I spent last week in Redmond talking to Microsoft about M and Oslo. The question at the back of my mind before I went was "Does M really have the potential in the long term to be an interesting and useful alternative to XML?". My tentative answer is yes. Here's why:

Although M, as it is today, is interesting in a number of ways, it is obviously a long way from being a serious alternative to XML (at least for the kinds of application I am interested in). One of my concerns was that I would hear "It's too late to change that". I never did: I was pleasantly surprised that Microsoft are still willing to make fundamental changes to M.
Microsoft recognize that M's long-term potential would be severely limited if it was a proprietary, Microsoft-only technology. I believe they realize that M needs to end up as a genuinely open standard. They've already made initial steps towards a more open process for M. On the other hand, they don't believe in design by committee. (And having seen some of the abominations that design by committee can produce, I can certainly sympathise with that.) There's a senior Microsoft guy that gets to make the final call on all design decisions. In other words, it's a benevolent dictator model. I'm OK with this in principle (although I like it even better when I'm the benevolent dictator). I think it's worked really well in a number of cases (C# and Python spring to mind). But obviously it all depends on the qualities of the particular benevolent dictator. From my interactions so far, he seems like a really smart guy and he's willing to listen.

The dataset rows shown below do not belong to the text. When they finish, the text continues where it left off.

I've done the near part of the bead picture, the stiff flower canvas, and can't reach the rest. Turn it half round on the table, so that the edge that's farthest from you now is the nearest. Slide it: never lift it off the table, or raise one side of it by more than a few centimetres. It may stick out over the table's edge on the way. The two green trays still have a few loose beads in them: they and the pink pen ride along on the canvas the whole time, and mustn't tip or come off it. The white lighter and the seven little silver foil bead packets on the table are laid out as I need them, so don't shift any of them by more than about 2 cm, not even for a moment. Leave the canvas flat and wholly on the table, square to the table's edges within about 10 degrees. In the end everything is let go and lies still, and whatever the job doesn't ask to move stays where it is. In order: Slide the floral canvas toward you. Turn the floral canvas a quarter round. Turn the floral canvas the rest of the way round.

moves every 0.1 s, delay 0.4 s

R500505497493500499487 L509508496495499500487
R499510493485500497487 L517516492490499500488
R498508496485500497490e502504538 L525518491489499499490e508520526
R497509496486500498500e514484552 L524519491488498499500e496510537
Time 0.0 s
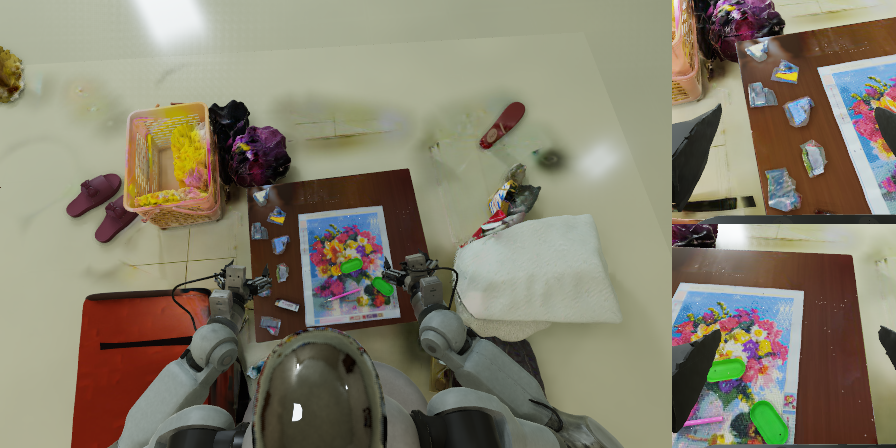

Microsoft is addressing the whole stack. An alternative to XML needs to provide not only an alternative to XML itself but also alternatives to XSD/RELAX NG and XQuery/XSLT.
Microsoft seem to be designing things in a principled way; they are paying attention to the relevant CS theory. For example, ML seems to be a major influence. They are making an effort to produce something clean, elegant, even beautiful, rather than doing just enough to get a product out.
Microsoft seem willing to take documents seriously. This is a make or break issue for me, because the kind of data I care about most is documents and M, as it is today, is not useful for documents. This was probably the issue we spent the most time on; I talked a lot about the importance of mixed content. One of the Microsoft team suggested the goal of using M to do the M specification. I think this sort of dogfooding will be very helpful in ensuring M works well for documents.

Of course, it's early days yet, and it's hard to tell how much leverage M will get, but there's enough potential to make me want to be involved.